The paper under review introduces a novel autoregressive model for video generation termed NOVA, which stands apart from prior models by eschewing vector quantization. Instead, NOVA employs non-quantized temporal and spatial autoregressive modeling. This approach is innovative for its application of autoregressive LLMs into visual domains without relying on discrete token spaces, thus addressing the inherent limitations of vector-quantized tokenizers which struggle to balance fidelity and compression efficiency.

Methodological Insights

The authors propose reformulating video generation as a dual problem of frame prediction and spatial prediction, split into:

Temporal Frame-by-Frame Prediction: This approach uses a causal relationship between frames akin to a LLM predicting words, maintaining the in-context abilities characteristic of such models. NOVA processes videos frame by frame, thus integrating these frames over time in a streamlined fashion that preserves the autoregressive properties between them.
Spatial Set-by-Set Prediction: This involves a random order of set predictions within each video frame, leveraging bidirectional transformer capabilities for efficiency without sacrificing the high-fidelity generation.
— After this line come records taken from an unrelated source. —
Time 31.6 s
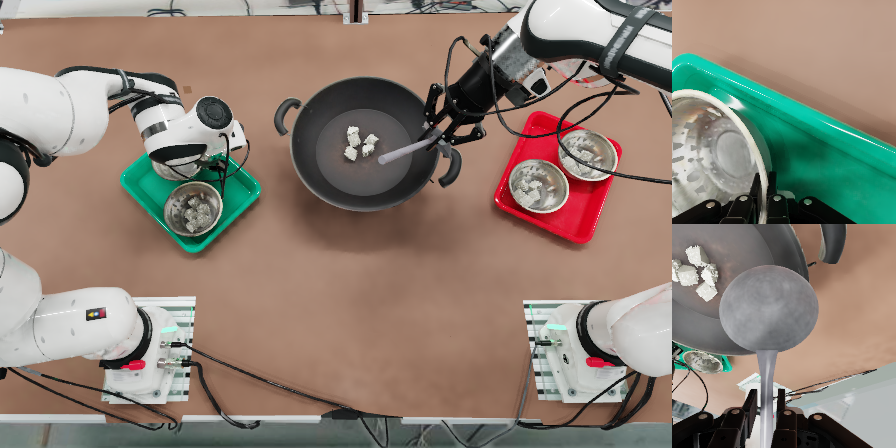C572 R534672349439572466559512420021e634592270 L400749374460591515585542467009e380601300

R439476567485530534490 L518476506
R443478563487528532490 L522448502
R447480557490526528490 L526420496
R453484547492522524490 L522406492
Noteworthy is the use of a design inspired by MAR for image generation, which NOVA extends into the video space without transitioning to discrete token representations. This enables NOVA to maintain a continuous input representation akin to image diffusion models but with the added benefit of autoregressive context handling.

Performance and Results

NOVA is described to surpass existing autoregressive video models in data efficiency, inference speed, visual quality, and video fluency, despite its relatively smaller model size of 0.6 billion parameters. Numerically, the model yields a VBench score of 80.1 and a processing speed of 2.75 frames per second when assessed using powerful hardware configurations (an NVIDIA A100 GPU). This demonstrates its practical viability in high-performance contexts, especially for text-to-image tasks where it reportedly outperforms even diffusion-based contemporaries when evaluated by the GenEval metric.
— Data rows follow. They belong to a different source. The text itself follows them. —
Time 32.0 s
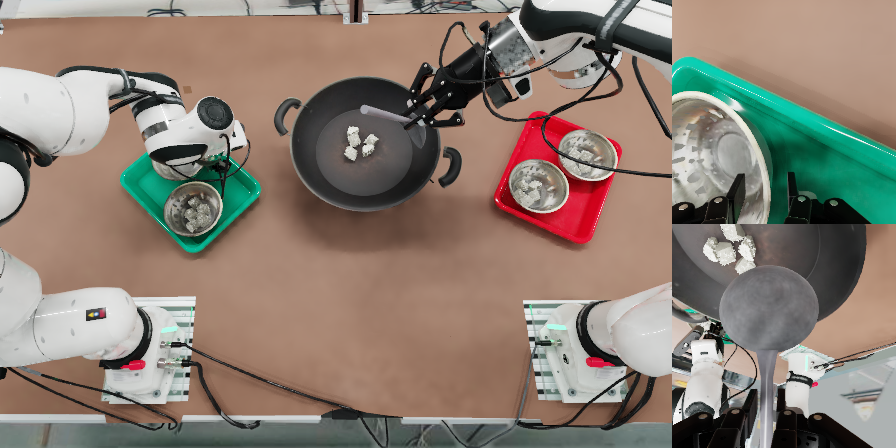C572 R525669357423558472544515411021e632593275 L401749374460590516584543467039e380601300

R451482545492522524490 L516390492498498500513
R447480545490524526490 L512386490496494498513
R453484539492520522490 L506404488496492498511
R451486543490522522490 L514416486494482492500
Implications and Future Directions

The implications of this research are vast for the field of computer vision's intersection with AI. The novel autoregressive sequence construction eschewing vector quantization signifies a potential shift towards models that can offer both high fidelity and computational efficiency without the trade-off typically involved in quantization. This approach reflects a path forward for AI models dealing with generative tasks across diverse media types.

Practically, the model offers the promise of efficient video generation capabilities scaling not only in quality but in adaptability, enhancing tasks ranging from real-time video synthesis to extended duration outputs thereby affecting domains like film, virtual reality, and real-time graphics in interactive applications.

Theoretically, NOVA contributes to discussions about the foundational architectures underpinning generative AI, suggesting that advances in the autoregressive paradigm may continue to offer meaningful improvements over diffusion models, especially when broadened from text to incorporate rich, spatially and temporally dynamic datasets. Future developments will likely focus on further model optimizations and enhancements based on these new autoregressive paradigms, potentially exploring larger datasets and further scaling model size to fully harness the in-context abilities demonstrated by NOVA.

In conclusion, NOVA models an important step toward more efficient and effective autoregressive video generation, potentially setting a benchmark for future research marrying high-fidelity output with computational efficiency.